Re: [ANNOUNCE] LinSched for v3.3-rc7
From: Dhaval Giani
Date: Thu Mar 15 2012 - 00:08:49 EST
[Adding abhishek to the cc]
On Wed, Mar 14, 2012 at 8:58 PM, Paul Turner <pjt@xxxxxxxxxx> wrote:
> Hi All,
>
> [ Take 2, gmail tried to a non text/plain component into the last email .. ]
>
> Quick start version:
>
> Available under linsched-alpha at:
> git://git.kernel.org/pub/scm/linux/kernel/git/pjt/linsched.git .linsched
>
> NOTE: The branch history is still subject to some revision as I am
> still re-partitioning some of the patches. Once this is complete, I
> will promote linsched-alpha into a linsched branch at which point it
> will no longer be subject to history re-writes.
>
> After checking out the code:
> cd tools/linsched
> make
> cd tests
> ./run_tests.sh basic_tests
> << then try changing some scheduler parameters, e.g. sched_latency,
> and repeating >>
>
> (Note: The basic_tests are unit-tests, these are calibrated to the
> current scheduler tunables and should strictly be considered sanity
> tests. Please see the mcarlo-sim work for a more useful testing
> environment.)
>
> Extended version:
>
> First of all, apologies in the delay to posting this -- I know there's
> been a lot of interest. We made the choice to first rebase to v3.3
> since there were fairly extensive changes, especially within the
> scheduler, that meant we had the opportunity to significantly clean up
> some of the LinSched code. (For example, previously we were
> processing kernel/sched* using awk as a Makefile step so that we could
> extract the necessary structure information without modifying
> sched.c!) While the code benefited greatly from this, there were
> several other changes that required fairly extensive modification in
> this process (and in the meanwhile the v3.1 version became less
> representative due to the extent of the above changes); which pushed
> things out much further than I would have liked. I suppose the moral
> of the story is always release early, and often.
>
> That said, I'm relatively happy with the current state of integration,
> there's certainly some specific areas that can still be greatly
> improved (in particular, the main simulator loop has not had as much
> attention paid as the LinSched<>Kernel interactions and there's a long
> list of TODOs that could be improved there), but things are now mated
> fairly cleanly through the use of a new LinSched architecture. This
> is a total re-write of almost all LinSched<>Kernel interactions versus
> the previous (2.6.35) version, and has allowed us to now carry almost
> zero modifications against the kernel source. It's both possible to
> develop/test in place, as well as being patch compatible. The
> remaining touch-points now total just 20 lines! Half of these are
> likely mergable, with the other 10 lines being more LinSched specific
> at this point in time, I've broken these down below:
>
> The total damage:
> include/linux/init.h | 6 ++++++ (linsched ugliness,
> unfortunately necessary until we boot-strap proper initcall support)
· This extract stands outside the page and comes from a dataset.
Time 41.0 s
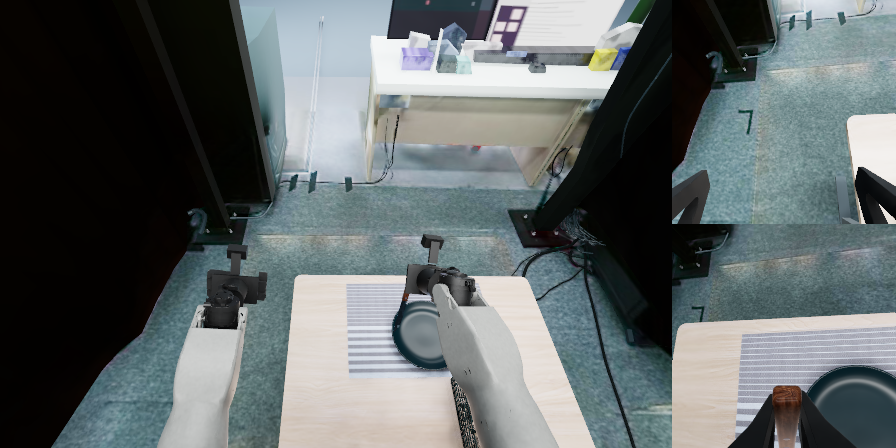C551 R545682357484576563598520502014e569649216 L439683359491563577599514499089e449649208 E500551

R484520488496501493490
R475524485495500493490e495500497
> include/linux/rcupdate.h | 3 +++ (only necessary to allow -O0
> compilation which is extremely handy for analyzing the scheduler using
> gdb)
> kernel/pid.c | 4 ++++ (linsched ugliness,
> these can go eventually)
> kernel/sched/fair.c | 2 +- (this is just the
> promotion of 1 structure and function from static state which weren't
> published in the sched/ re-factoring that we need from within the
> simulator)
> kernel/sched/stats.c | 2 +-
> kernel/time/timekeeping.c | 3 ++- (this fixes a time-dilation
> error due to rounding when our clock-source has ns-resolution, e.g.
> shift==1)
> 6 files changed, 17 insertions(+), 3 deletions(-)
>
> Summarized changes vs 2.6.35 (previous version):
>
> - The original LinSched (understandably) simplified many of the kernel
> interactions in order to make simulation easier. Unfortunately, this
> has serious side-effects on the accuracy of simulation. We've now
> introduced a large portion of this state, including: irq and soft-irq
> contexts (we now perform periodic load-balance out of SCHED_SOFTIRQ
> for example), support for active load-balancing, correctly modeled
> nohz interactions, ipi and stop-task support.
>
> - Support for record and replay of application scheduling via perf.
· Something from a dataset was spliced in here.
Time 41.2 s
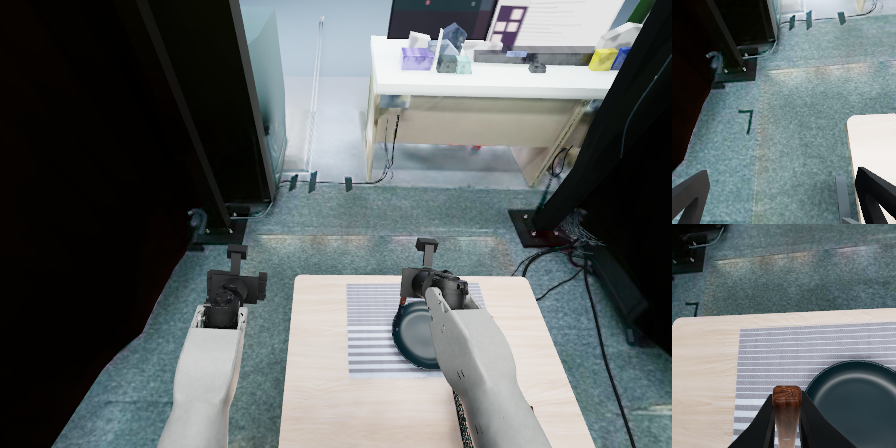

> This is not yet well integrated, but under tests exist the tools to
> record an applications behavior using perf sched record, and then play
> it back in the simulator.
>
> - Load-balancer scoring. This one is a very promising new avenue for
> load-balancer testing. We analyzed several workloads and found that
> they could be well-modeled using a log-normal distribution.
> Parameterizing these models then allows us to construct a large (500)
> test-case set of randomly generated workloads that behave similarly.
> By integrating the variance between the current load-balance and an
> offline computed (currently greedy first-fit) balance we're able to
> automatically identify and score an approximation of our distance from
> an ideal load-balance. Historically, such scores are very difficult
> to interpret, however, that's where our ability to generate a large
> set of test-cases above comes in. This allows us to exploit a nice
> property, it's much easier to design a scoring function that diverges
> (in this case the variance) than a nice stable one that converges. We
> can then catch regressions in load-balancer quality by measuring the
> divergence in this set of scoring functions across our set of
> test-cases. This particular feature needs a large set of
> documentation in itself (todo), but to get started with playing with
> it see Makefile.mcarlo-sims in tools/linsched/tests. In particular to
> evaluate the entire set across a variety of topologies the following
> command can be issued:
> make -j <num_cpus * 2 > -f Makefile.mcarlo-sims
> (The included 'diff-mcarlo-500' tool can then be used to make
> comparisons across result sets.)
>
> - Validation versus real hardware. Under tests/validation we've
> included a tool for replaying and recording the above simulations on a
> live-machine. These can then be compared to simulated runs using the
> tools above to ensure that LinSched is modelling your architecture
> reasonably appropriately. We did some reasonably extensive
> comparisons versus several x86 topologies in the v3.1 code using this;
> it's a fundamentally hard problem -- in particular there's much more
> clock drift between events on real hardware, but the results showed
> the included topologies to be a reasonable simulacrum under LinSched.
>
> What's to come?
> - More documentation, especially about the use of the new
> load-balancer scoring tools.
> - The history is very coarse right now as a result of going through a
> rebase cement-mixer. I'd like to incrementally refactor some of the
> larger commits; once this is done I will promote linsched-alpha to a
> stable linsched branch that won't be subject to history re-writes.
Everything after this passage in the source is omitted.